Saint Michael, the Archangel Church
Coat of arms
|• Total||4.63 km2 (1.79 sq mi)|
|• Density||440/km2 (1,100/sq mi)|
|Time zone||UTC+1 (CET)|
|• Summer (DST)||UTC+2 (CEST)|
The town is located at an Old Prussian settlement which received town rights in 1351 as "Schiffenburg", after the area was conquered by the Teutonic Knights. In 1372 the town was surrounded by a defensive wall with two entrance gates. In 1440 the town joined the Prussian Confederation, at which request in 1454 King Casimir IV Jagiellon signed the act of incorporation of the region to Poland. During the Thirteen Years’ War (1454–1466), the town was successfully defended against the Teutonic Knights, until 1461. After the Second Peace of Toruń of 1466 the town remained part of the Teutonic state, now a Polish fief.

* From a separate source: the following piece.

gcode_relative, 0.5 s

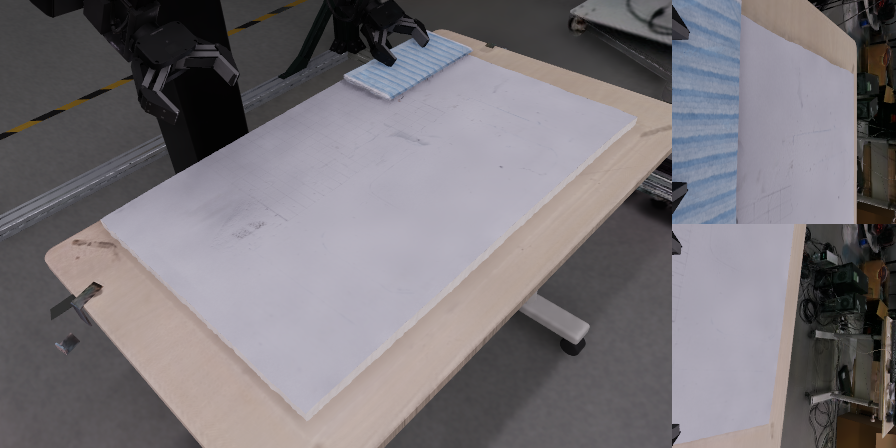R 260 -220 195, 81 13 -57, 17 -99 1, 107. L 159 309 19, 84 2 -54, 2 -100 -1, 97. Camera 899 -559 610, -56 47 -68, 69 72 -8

An important route connecting Warsaw and Königsberg (Królewiec) ran through Schippenbeil, contributing to the town's prosperity.
In 1710 about 50 percent of the population (800 inhabitants) died of the epidemic plague and the town was largely destroyed by a fire in 1749. As the town became part of the Kingdom of Prussia in 1701, it was peripheral in the new state and wasn't able to rebuild itself and return to its former prosperity, because the trade traffic on the Warsaw-Königsberg route froze as the result of the end of Polish suzerainty over the town and the region north of the town to Königsberg. The 18th-century border of Poland ran in close proximity, south of the town. During the Napoleonic Wars, in 1806-1807, the Baroque town hall and the old granaries were burnt down. After the Polish November Uprising from September 1831 to February 1832, interned Polish officers and soldiers stayed in the town. The Polish officer Józef Jan Giedroyć was awarded the Virtuti Militari (the highest Polish military decoration), soon died and was buried on a hill in the town, which was later called the Giedroyć Hill. The memorial monument was destroyed after some time.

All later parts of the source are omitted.